Au théâtre, il avait décroché deux fois le Molière du meilleur comédien dont en 2005 pour "Le roi se meurt", qu'il jouait avec son épouse Juliette Carré, formidable reine Marguerite.

- "Au service" de l'auteur -

Il a marqué le théâtre de l'après-guerre en faisant connaître en France l'oeuvre de Harold Pinter et en se mettant au service de grands textes classiques (Molière, Diderot ou Strindberg) et contemporains (Samuel Beckett, Eugène Ionesco, Albert Camus ou Thomas Bernhard).

Affichant clairement sa préférence pour la scène, Michel Bouquet n'en a pas moins été un brillant acteur de cinéma, endossant avec beaucoup de subtilité des personnages souvent secrets et équivoques.

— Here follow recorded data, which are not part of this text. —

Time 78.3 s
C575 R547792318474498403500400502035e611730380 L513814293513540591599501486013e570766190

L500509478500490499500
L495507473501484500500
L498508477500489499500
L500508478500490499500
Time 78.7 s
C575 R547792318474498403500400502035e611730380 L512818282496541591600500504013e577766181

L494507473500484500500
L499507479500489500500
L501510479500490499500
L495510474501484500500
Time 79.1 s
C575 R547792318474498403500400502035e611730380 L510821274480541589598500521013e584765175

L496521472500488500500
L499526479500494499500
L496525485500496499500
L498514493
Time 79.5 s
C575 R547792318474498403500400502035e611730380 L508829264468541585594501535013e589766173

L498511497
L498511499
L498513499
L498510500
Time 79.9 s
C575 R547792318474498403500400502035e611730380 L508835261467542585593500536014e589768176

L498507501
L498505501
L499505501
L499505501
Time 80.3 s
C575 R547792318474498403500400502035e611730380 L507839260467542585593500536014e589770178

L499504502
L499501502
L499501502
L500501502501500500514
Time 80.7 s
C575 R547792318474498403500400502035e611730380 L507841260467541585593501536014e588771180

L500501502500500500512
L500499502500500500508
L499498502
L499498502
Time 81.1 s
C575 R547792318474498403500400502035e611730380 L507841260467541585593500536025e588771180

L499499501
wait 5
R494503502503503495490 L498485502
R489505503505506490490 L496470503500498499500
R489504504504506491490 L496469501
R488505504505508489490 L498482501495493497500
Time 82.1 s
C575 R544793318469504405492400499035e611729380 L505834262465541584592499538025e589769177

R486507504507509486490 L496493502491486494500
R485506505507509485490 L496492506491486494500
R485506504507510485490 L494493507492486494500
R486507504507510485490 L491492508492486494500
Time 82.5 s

Sa silhouette plutôt ronde, son style discret et sa voix grave, contredite par une certaine espièglerie du regard, lui offrait une large palette de rôles.

Il a martelé que l'acteur n'était qu'"au service" de l'auteur.

"Le texte, il n'y a que le texte. Tout vient de l'auteur. L'acteur n'est là que pour prendre la main du spectateur et lui faire serrer le coeur de l'auteur", disait-il. Ou encore: "Je suis amoureux de la pensée des autres, il n'est pas utile que l'acteur soit encombré de sa propre pensée".

Né le 6 novembre 1925 à Paris, fils d'un officier qu'il a peu connu car devenu prisonnier de guerre, Michel Bouquet a été envoyé avec ses frères en pension, une expérience qui l'a "terrorisé".

Il doit son goût du spectacle à sa mère qui l'emmenait régulièrement à l'Opéra Comique.

"A chaque fois que le rideau se levait, il n'y avait plus l'horreur de la guerre, il n'y avait plus les Allemands autour (...), le monde irréel dépassait de très loin le monde réel. Ça a été le meilleur enseignement de ma vie", confiait-il à l'AFP en 2019.

- "Une angoisse affreuse" -

Tour à tour apprenti pâtissier, mécanicien dentiste, manutentionnaire durant sa jeunesse, il se rend un jour chez Maurice Escande, sociétaire de la Comédie-Française, qui lui proposa immédiatement de suivre ses cours.

Intégrant le Conservatoire en même temps que Gérard Philipe, il montera sur les planches en 1944, deviendra vite compagnon de Jean Anouilh puis de Jean Vilar au TNP (Théâtre national populaire) et au Festival d'Avignon.

A partir de 1947, on le retrouve aussi au générique de nombreux films mais il devra attendre les années 1960 pour atteindre la notoriété.

Sa voix neutre et posée, son goût pour l’ambiguïté feront merveille dans les films de Claude Chabrol qui l'emploie dans des rôles de notables de province, secrets et dévoyés. Il noue avec ce metteur en scène une complicité durable et jouera dans plusieurs de ses films ("La femme infidèle", "Poulet au vinaigre").

Il joue aussi avec François Truffaut quelques-uns de ses meilleurs films ("La mariée était en noir", en 1967, et "La Sirène du Mississippi" en 1968).

Il triomphe sur scène avec "Le roi se meurt", qu'il joue dès 1994 puis quasiment en continu de 2004 à 2014.

Jouer était une nécessité intime plus qu'un plaisir. "C'est une angoisse affreuse", disait-il. "Mais c'est intéressant. Pour vivre quelque chose que l'on ne vivrait pas autrement. On ne risque rien, rien, sauf de se casser la figure".